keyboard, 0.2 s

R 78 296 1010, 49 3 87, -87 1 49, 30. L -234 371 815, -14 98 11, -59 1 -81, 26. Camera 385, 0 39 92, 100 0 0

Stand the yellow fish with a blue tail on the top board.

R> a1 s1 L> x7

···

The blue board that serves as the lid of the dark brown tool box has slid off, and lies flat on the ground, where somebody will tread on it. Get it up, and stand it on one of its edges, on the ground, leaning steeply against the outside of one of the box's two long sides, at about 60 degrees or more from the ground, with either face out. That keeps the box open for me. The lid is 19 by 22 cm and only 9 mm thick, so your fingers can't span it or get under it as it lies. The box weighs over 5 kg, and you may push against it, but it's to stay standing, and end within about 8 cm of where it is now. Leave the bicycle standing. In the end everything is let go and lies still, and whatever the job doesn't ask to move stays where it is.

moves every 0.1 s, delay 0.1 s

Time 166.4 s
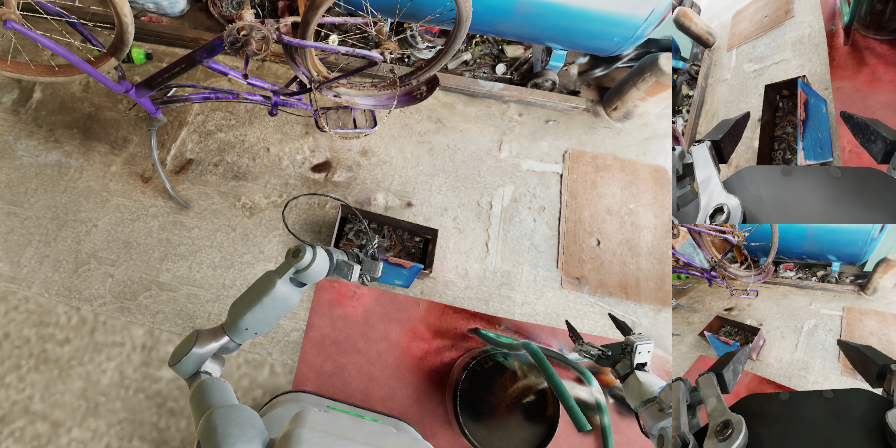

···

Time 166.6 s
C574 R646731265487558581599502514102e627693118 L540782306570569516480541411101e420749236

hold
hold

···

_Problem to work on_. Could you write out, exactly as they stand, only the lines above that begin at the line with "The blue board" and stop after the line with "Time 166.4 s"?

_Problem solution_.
The blue board that serves as the lid of the dark brown tool box has slid off, and lies flat on the ground, where somebody will tread on it. Get it up, and stand it on one of its edges, on the ground, leaning steeply against the outside of one of the box's two long sides, at about 60 degrees or more from the ground, with either face out. That keeps the box open for me. The lid is 19 by 22 cm and only 9 mm thick, so your fingers can't span it or get under it as it lies. The box weighs over 5 kg, and you may push against it, but it's to stay standing, and end within about 8 cm of where it is now. Leave the bicycle standing. In the end everything is let go and lies still, and whatever the job doesn't ask to move stays where it is.

moves every 0.1 s, delay 0.1 s

Time 166.4 s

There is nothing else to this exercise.